Kwa nini kabila la Wakurya bado wana mila za kizamani za kuwachagulia watoto wao wake/waume?

Kwa nini kabila la Wakurya bado wana mila za kizamani za kuwachagulia watoto wao wake/waume?

mbona unatapatapa mara msomi, mara elimu kidogo, mara mama mkwe, mara ndugu watano, mara una madhaifu kwani wewe madhaifu yaako ni mboga? au ni dawa? halafu ungeandika kiswahili tu maana naona hii lugha ya kule kwa mashoga nayo ni tatizo kwako! papara pia unazo sana jifunze kuishi na walimwengu sasa tukushauri kwa lipi?

Ha ha ha ha, thanks sana, naona jinsi ganai usivyokuwa na busara za kumshauri mtu!Kuhusu lugha, ivi wewe unadhani kuongea kiingereza ndo ujanja au kuwa unaelimu sana?Humu JF sio wote wanaojua kiingereza, anyway nsahona unataka mashindano na sio kutoa ushauri. In short we sema unavyoona.
 
Thanks for all your comments. I have learned a lot and I believe your comments will be of grat help in solving my problems. I did not like Somoche and Jestina's conversations!I did not post this thread for peole to insult one another, rather I neede your advice. Next time, please just give out your advice or comments and not as you did!

I am closing this thread guys.
Many thanks.
 
Thanks for all your comments. I have learned a lot and I believe your comments will be of grat help in solving my problems. I did not like Somoche and Jestina's conversations!I did not post this thread for peole to insult one another, rather I neede your advice. Next time, please just give out your advice or comments and not as you did!
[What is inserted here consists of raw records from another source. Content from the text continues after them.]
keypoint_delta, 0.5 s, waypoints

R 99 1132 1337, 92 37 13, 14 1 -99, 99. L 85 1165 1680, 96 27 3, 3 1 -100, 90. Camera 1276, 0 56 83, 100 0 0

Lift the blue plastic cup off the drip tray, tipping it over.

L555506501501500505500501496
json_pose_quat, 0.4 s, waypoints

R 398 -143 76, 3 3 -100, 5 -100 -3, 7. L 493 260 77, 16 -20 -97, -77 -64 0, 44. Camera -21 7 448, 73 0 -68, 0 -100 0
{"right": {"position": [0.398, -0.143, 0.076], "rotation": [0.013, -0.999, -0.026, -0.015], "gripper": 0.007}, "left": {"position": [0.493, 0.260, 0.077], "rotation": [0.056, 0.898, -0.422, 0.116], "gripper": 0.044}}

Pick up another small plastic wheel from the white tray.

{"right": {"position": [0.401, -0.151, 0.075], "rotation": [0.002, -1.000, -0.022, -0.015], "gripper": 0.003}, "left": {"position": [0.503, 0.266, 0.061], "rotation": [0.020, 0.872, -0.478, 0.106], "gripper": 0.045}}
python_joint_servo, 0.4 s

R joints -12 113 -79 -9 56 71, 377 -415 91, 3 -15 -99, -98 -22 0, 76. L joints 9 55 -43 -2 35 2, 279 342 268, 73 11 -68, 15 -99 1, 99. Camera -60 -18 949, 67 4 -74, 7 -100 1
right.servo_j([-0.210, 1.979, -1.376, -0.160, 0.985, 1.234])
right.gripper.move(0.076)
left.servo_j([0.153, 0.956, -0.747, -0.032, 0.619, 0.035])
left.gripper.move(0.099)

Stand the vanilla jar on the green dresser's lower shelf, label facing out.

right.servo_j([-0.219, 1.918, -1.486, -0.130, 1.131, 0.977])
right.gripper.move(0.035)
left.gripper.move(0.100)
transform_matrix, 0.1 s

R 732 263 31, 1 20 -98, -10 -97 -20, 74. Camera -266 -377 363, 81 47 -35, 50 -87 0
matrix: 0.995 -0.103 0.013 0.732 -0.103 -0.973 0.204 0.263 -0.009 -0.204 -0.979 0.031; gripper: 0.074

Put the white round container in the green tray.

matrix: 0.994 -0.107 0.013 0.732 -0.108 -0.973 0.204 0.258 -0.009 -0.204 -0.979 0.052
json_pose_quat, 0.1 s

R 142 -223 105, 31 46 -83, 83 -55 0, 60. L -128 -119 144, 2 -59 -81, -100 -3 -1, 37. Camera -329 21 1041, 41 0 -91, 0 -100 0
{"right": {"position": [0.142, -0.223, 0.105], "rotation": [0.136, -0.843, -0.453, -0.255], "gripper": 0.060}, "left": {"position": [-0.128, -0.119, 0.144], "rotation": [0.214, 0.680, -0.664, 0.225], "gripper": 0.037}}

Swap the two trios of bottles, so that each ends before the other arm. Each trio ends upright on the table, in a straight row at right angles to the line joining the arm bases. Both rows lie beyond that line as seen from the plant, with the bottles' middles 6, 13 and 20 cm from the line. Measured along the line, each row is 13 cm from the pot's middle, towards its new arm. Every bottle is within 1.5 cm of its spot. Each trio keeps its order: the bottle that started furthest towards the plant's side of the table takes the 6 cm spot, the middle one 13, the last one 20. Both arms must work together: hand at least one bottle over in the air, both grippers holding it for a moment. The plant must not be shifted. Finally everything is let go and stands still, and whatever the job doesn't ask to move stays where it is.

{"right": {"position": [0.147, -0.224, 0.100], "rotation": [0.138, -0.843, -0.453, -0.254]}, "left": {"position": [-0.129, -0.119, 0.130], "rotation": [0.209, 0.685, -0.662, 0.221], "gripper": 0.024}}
I am closing this thread guys.
Many thanks.

Thank you for expressing your intention to close the thread. I hope that you have learned a lot as you have indicated in your post. The way you structured your original thread it was destined to hurt people's feelings and arouse emotions. I wasn't surprised at all when some of the conversations turned confrontational. I am from Kurya tribe and I chose my wife without involving any member of my family. My parents, relatives and in laws got involved when my fiancee and I introduced ourselves to both sides and when they started discussing dowry. They all respected my decisions even though I know that some did not like my choice. However, they knew precisely which lines not to step when it comes to my private life involving my family to be. I suggest that you learn not to generalise some of the issues unless you have enough evidence to back your claims. Lastly, get that hubby of your to step up and take charge of his life, stop fighting a losing battle with your mother in law, and stop calling yourself a fiancee because you are a bonafide wife and in Kurya culture we don't have perpetual fianceeship. Ciao.